The undersigned issues the following findings of fact, conclusions of law, and recommendation that the Court should deny Sky Chefs's motion to strike, deny Lewis's motion to add a claim, grant Sky Chefs's motion for summary judgment, and dismiss Lewis's claims with prejudice.
Background
This lawsuit was filed on August 29, 2014. See Dkt. No. 1. After the Court dismissed with prejudice Lewis's claim that he was discriminated against with regard to the opportunity to bid on a particular shift [Dkt. No. 23], Lewis amended his complaint to include the following causes of action: (1) termination based on racial discrimination in violation of Title VII of the Civil Rights Act of 1964 ("Title VII") and Chapter 21 of the Texas Labor Code; (2) wrongful termination of his employment in violation of Sky Chefs's policies, Department of Transportation ("DOT") regulations, and the Master National Agreement (the "MNA") between Sky Chefs and the local union; and (3) defamation based on statements contained in his termination notice.
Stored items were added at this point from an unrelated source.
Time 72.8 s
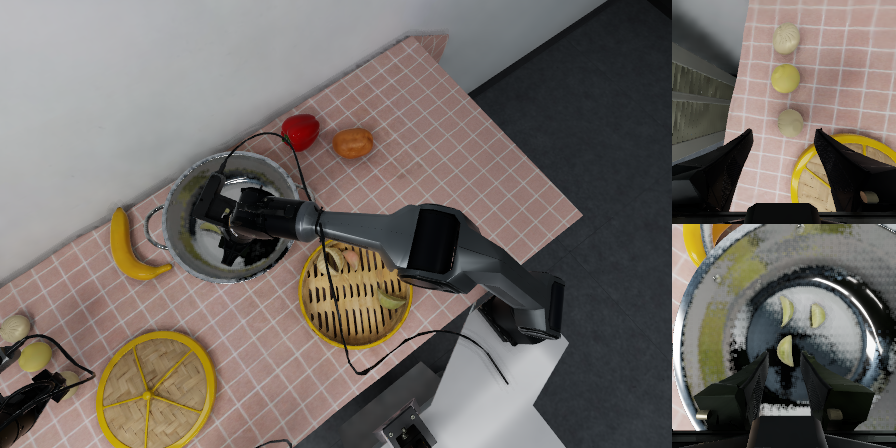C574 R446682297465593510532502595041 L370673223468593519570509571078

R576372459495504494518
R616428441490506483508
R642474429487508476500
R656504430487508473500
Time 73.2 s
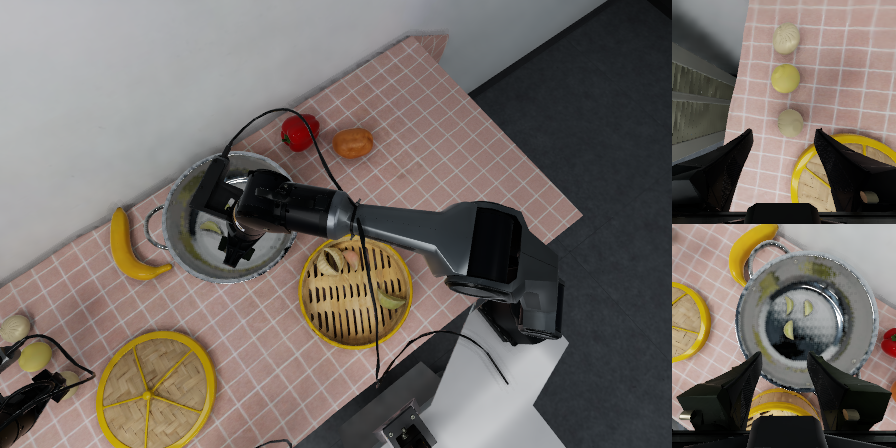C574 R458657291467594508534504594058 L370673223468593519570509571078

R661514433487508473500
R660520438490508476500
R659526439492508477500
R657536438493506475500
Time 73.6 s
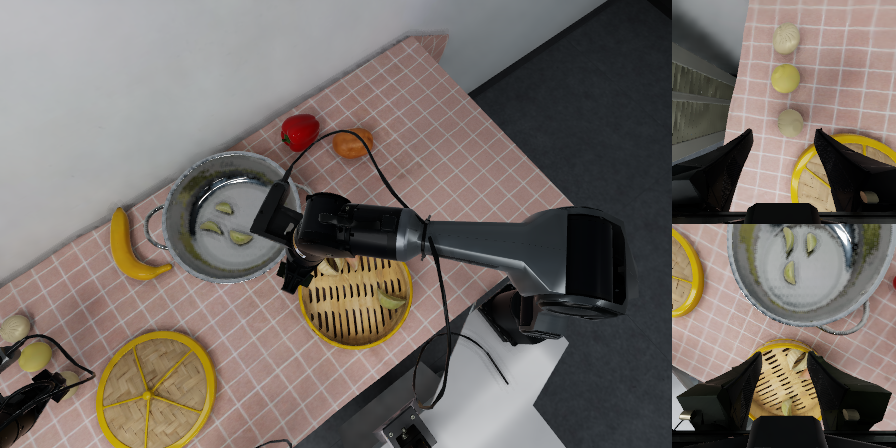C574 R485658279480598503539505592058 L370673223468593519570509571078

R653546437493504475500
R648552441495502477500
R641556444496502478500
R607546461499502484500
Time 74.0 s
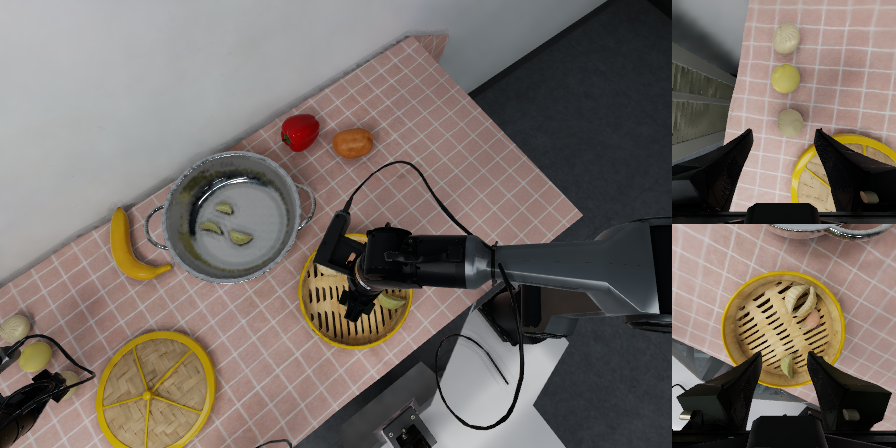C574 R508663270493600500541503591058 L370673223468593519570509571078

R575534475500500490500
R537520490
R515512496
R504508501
See Dkt. Nos. 10, 15, & 46.
Lewis was employed by Sky Chefs from October 28, 2010 until April 5, 2013. On March 26, 2013, he was administered random DOT drug and alcohol tests. Lewis was terminated after receiving three breathalyzer tests that recorded blood alcohol concentration ("BAC") levels of .061, .083, and .050, respectively, and a later blood alcohol exam showing a .02 BAC.
Lewis disputes the accuracy of the breathalyzer tests, but he concedes the .02 BAC from the blood test. Nevertheless, Lewis believes that his termination was based on his race rather than the blood test result. He contends that Sky Chefs's policies, DOT regulations, and the MNA do not require termination based on a .02 BAC. Additionally, Lewis claims that, in his proximity, Lyon Plumor ("Plumor") made a racist remark to a third party minutes before Lewis was fired. The remark led Lewis to the inference that his race was a factor in his termination.
The pleadings differ in the spelling of this name. Sky Chefs refer to him as "Lon Plummer." While the Court will use the spelling provided in Lewis's complaint and amended complaint [Dkt. Nos. 1 & 46] for consistency with prior orders (entered before Sky Chefs's reply), the spelling of the name is not material. --------
Consequently, Lewis filed a charge with the Equal Employment Opportunity Commission (the "EEOC") on September 18, 2013, alleging that he was wrongfully terminated based on his race in violation of Title VII. See Dkt. Nos. 1 & 10. Finally, Lewis alleges that statements in his employee performance record about the events of March 26, 2013 are defamatory because they falsely represent that he was under the influence of alcohol at work. See Dkt. No. 46.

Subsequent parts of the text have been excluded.